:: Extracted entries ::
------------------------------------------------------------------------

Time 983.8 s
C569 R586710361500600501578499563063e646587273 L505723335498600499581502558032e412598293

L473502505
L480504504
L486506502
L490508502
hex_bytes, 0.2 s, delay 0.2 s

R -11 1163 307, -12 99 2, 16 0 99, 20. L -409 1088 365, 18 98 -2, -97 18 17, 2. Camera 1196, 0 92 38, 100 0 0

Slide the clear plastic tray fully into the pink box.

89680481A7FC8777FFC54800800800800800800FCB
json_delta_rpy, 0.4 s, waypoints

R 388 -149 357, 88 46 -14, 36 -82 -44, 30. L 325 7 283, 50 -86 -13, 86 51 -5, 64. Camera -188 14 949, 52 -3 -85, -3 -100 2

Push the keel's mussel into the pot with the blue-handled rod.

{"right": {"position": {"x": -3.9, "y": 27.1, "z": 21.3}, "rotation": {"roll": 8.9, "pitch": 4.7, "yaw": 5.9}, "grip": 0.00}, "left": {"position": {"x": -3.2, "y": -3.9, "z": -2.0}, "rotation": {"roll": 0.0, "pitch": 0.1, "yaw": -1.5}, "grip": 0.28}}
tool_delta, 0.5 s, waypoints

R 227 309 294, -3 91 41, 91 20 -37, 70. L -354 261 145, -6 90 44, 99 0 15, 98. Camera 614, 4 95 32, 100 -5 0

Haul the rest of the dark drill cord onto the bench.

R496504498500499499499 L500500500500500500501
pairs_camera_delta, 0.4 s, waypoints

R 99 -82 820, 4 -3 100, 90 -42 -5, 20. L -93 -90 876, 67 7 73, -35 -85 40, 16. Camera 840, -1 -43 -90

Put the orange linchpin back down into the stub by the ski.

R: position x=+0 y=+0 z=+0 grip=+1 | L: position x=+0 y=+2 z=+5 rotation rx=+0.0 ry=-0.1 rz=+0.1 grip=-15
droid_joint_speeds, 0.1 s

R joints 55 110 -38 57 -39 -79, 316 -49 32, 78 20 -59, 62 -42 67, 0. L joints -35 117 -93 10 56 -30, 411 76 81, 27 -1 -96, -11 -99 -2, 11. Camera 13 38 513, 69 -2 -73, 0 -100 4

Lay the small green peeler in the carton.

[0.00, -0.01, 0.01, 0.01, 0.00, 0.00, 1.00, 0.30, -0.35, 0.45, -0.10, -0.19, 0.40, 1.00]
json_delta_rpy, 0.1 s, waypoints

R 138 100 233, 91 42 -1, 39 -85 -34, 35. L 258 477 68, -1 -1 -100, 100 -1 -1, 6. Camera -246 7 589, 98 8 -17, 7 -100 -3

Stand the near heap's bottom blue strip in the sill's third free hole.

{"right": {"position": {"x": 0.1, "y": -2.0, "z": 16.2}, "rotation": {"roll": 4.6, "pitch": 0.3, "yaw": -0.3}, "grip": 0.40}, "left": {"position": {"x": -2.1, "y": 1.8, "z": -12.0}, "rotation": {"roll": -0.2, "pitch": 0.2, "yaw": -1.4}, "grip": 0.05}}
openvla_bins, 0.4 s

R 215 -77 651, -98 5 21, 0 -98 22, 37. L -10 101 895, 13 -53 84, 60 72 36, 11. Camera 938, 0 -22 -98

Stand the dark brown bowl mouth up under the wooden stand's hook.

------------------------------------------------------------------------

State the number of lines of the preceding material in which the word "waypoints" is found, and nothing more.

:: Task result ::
4